Consumer Affairs programme. Worthy dull people discuss topics of utter tedium. This week:
  • i) Childcare costs. The presenters ponder the choices parents are making: go out to work or stay at home? Largely irrelevant since most people do not HAVE any choice. 
  • ii) Furniture is one of the biggest areas of customer complaint in the UK. The Furniture Ombudsman explains how to complain effectively. Gosh, thanks!
  • iii) Cosmetic surgery: many industry figures believe the new regulatory rules fall short of what's needed to protect consumers. Fancy!
  • Finally, you are rewarded with light relief in the form of : "Budgie Round-up"  - Listeners' emails about budgerigars. God help us.
What hope is there for them, with subject matter like that? They ought to call it You and Bores. On daily, ¾ hr at lunchtime.

OK! You can wake up now!

Money Box Live

Offers an opportunity for listeners to phone in with their money queries interspersed with dreary features on subjects such as 'The Right Mortgage for You', and 'Last-minute Tax Planning'. As stultifying on the airwaves as it looks on paper. Routinely referred to even by Radio 4 staff themselves as Money Box Dead.
On for a full ¾ hour every Wednesday afternoon, week after week after week.

The Archers.

Don't get me started. 50-yr-old soap opera which long ago established a baseline level of banality to which it adheres doggedly, fluctuating only to astound the audience with the inane nature of some of the storylines (eg. Will Granny Archer's shepherd's pie find favour with the grandchildren? Henry is getting a new bed. Helen and Tom or someone choose a venue for their wedding. - the on-going sagas for the current week). The inability of the actors to deliver a consistent Borsetshire accent adds, perhaps, a tinge of interest; it gives the social anthropologists something to complain about, at least. The theme music is extremely irritating and should be banned under the Geneva Convention. 
The Archers is on twice a day every single day except, blessed relief, Saturday. Bumper Edition (rpt) on Sundays.

Loose Ends

Sadly they fill the spot left vacant by the Archers on Saturday, with "Loose Ends", Lord have mercy, which really would be better left out to die. Billed as "an eclectic mix of conversation, music and comedy" (in their dreams) this is actually a  completely futile programme in which vacuous media persons drone away about themselves. A waste of time.

More or Less

Oh spare us do. This is a programme about statistics and as such ought to be really interesting and could be so - but no! All they do is state the obvious, at incredible length, for the whole half hour, and thus leave no time for explaining how to see through the manipulations that can be wrought on our opinions by the deceitful handling of data. The presenters could be exposing all manner of idiotic but fascinating misunderstandings perpetrated by journalists who don't know anything about statistics. They have been given a really promising, golden, subject with potential for useful and entertaining programmes but they work their reverse alchemy on it and render it dust and ashes. Lazy stuff indeed. They sound like a bunch of schoolboys who know nothing about the subject they have been given for their homework and are just trying to fill 2 sides of A4 as demanded by their teacher.

Front Row

This comes on every evening at 7.15, regular as clockwork and all the housewives automatically reach for the off button. It has features such as "discussion with Bob Hoskins about being directed on a film by somebody-or-other about whom we neither know nor care." This might be of slight interest to, say, Bob Hoskins himself, and his mother, if she is a particularly doting parent, which I doubt (have you SEEN Bob Hoskins?) but there really can't be anyone else willing to listen. Thus we have a programme whose content will appeal to 2 people at most, i.e. 0.0000000003% of the population, and such pinpoint niche marketing is inappropriate for national radio.

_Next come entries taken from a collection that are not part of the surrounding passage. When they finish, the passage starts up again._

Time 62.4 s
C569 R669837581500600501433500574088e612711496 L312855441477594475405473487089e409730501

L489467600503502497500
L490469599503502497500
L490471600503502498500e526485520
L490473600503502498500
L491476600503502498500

Adding insult to injury and demonstrating a remarkable lack of percipience, once a week they air 'Pick of the Week', a self-congratulatory resumé in which they unerringly home in on all the programmes you least enjoyed, and make you listen to bits of them again.

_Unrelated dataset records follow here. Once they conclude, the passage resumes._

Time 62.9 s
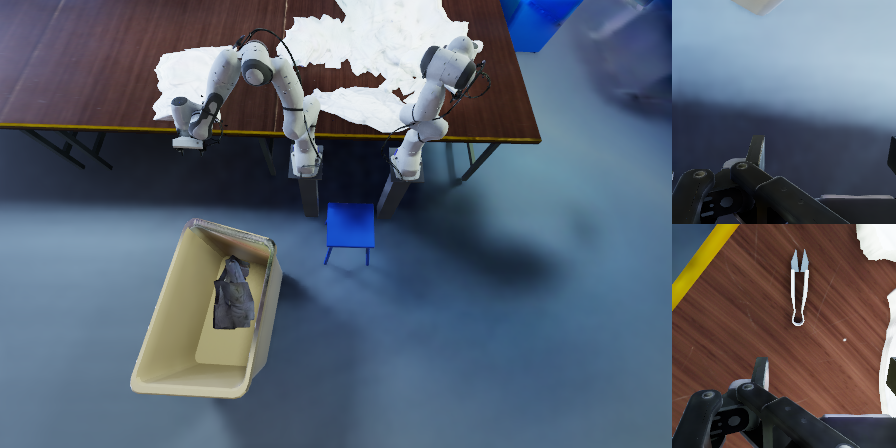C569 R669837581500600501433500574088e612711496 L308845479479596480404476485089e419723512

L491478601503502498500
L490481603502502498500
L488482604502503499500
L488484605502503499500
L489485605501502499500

Verdict : Radio 4 is failing in its duty. You can't expect people to do the ironing whilst listening to this tosh. We want amusing comedies, news from the Tannery, and articles on fine wine and aeroplanes. We'd like the questions in the quiz programmes to be easier too and on topics we know about.

In accordance with internet tradition in these sorts of cases, here is a picture of a kitten.
Due to the boringness of the radio programme it was listening to, the kitten has fallen asleep.



4 comments:

  1. For once I have to agree with your rant, especially the one about 'Ramblings'. However, I detect a note of hypocrisy about The Archers. You never fail to show the utmost delight when that frightful tune starts up.
    (Still commenting as Anon as I don't understand the ID stuff)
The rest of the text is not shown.